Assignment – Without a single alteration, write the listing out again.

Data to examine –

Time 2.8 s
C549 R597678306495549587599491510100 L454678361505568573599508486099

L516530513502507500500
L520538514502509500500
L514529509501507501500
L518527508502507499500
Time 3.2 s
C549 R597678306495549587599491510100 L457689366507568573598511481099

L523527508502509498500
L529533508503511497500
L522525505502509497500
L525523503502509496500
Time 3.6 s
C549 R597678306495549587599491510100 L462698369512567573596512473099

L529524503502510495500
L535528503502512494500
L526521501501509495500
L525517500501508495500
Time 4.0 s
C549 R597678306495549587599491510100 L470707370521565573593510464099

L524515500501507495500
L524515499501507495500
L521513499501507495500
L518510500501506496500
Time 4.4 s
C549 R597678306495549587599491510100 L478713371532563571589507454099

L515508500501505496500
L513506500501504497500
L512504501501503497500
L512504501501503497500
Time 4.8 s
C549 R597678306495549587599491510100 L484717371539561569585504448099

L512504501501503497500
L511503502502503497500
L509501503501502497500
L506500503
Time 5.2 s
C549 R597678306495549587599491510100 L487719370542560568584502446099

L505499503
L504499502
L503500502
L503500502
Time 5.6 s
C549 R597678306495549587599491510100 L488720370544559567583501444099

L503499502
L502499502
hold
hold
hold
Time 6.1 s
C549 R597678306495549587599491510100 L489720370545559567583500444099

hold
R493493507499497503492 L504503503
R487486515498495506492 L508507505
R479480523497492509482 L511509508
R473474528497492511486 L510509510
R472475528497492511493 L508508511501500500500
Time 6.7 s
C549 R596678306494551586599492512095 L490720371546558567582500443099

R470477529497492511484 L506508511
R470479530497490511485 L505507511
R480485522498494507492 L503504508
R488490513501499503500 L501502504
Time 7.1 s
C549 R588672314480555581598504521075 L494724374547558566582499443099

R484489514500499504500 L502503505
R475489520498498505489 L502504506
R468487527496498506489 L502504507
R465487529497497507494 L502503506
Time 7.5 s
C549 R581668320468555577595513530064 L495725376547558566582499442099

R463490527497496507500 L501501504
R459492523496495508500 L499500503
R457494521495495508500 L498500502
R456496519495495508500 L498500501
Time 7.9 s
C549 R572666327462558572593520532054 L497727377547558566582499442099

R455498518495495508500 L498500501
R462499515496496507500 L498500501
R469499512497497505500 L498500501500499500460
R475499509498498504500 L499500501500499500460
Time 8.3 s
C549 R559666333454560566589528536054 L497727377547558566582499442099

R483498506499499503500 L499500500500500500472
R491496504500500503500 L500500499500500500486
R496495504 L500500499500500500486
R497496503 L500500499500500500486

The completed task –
Time 2.8 s
C549 R597678306495549587599491510100 L454678361505568573599508486099

L516530513502507500500
L520538514502509500500
L514529509501507501500
L518527508502507499500
Time 3.2 s
C549 R597678306495549587599491510100 L457689366507568573598511481099

L523527508502509498500
L529533508503511497500
L522525505502509497500
L525523503502509496500
Time 3.6 s
C549 R597678306495549587599491510100 L462698369512567573596512473099

L529524503502510495500
L535528503502512494500
L526521501501509495500
L525517500501508495500
Time 4.0 s
C549 R597678306495549587599491510100 L470707370521565573593510464099

L524515500501507495500
L524515499501507495500
L521513499501507495500
L518510500501506496500
Time 4.4 s
C549 R597678306495549587599491510100 L478713371532563571589507454099

L515508500501505496500
L513506500501504497500
L512504501501503497500
L512504501501503497500
Time 4.8 s
C549 R597678306495549587599491510100 L484717371539561569585504448099

L512504501501503497500
L511503502502503497500
L509501503501502497500
L506500503
Time 5.2 s
C549 R597678306495549587599491510100 L487719370542560568584502446099

L505499503
L504499502
L503500502
L503500502
Time 5.6 s
C549 R597678306495549587599491510100 L488720370544559567583501444099

L503499502
L502499502
hold
hold
hold
Time 6.1 s
C549 R597678306495549587599491510100 L489720370545559567583500444099

hold
R493493507499497503492 L504503503
R487486515498495506492 L508507505
R479480523497492509482 L511509508
R473474528497492511486 L510509510
R472475528497492511493 L508508511501500500500
Time 6.7 s
C549 R596678306494551586599492512095 L490720371546558567582500443099

R470477529497492511484 L506508511
R470479530497490511485 L505507511
R480485522498494507492 L503504508
R488490513501499503500 L501502504
Time 7.1 s
C549 R588672314480555581598504521075 L494724374547558566582499443099

R484489514500499504500 L502503505
R475489520498498505489 L502504506
R468487527496498506489 L502504507
R465487529497497507494 L502503506
Time 7.5 s
C549 R581668320468555577595513530064 L495725376547558566582499442099

R463490527497496507500 L501501504
R459492523496495508500 L499500503
R457494521495495508500 L498500502
R456496519495495508500 L498500501
Time 7.9 s
C549 R572666327462558572593520532054 L497727377547558566582499442099

R455498518495495508500 L498500501
R462499515496496507500 L498500501
R469499512497497505500 L498500501500499500460
R475499509498498504500 L499500501500499500460
Time 8.3 s
C549 R559666333454560566589528536054 L497727377547558566582499442099

R483498506499499503500 L499500500500500500472
R491496504500500503500 L500500499500500500486
R496495504 L500500499500500500486
R497496503 L500500499500500500486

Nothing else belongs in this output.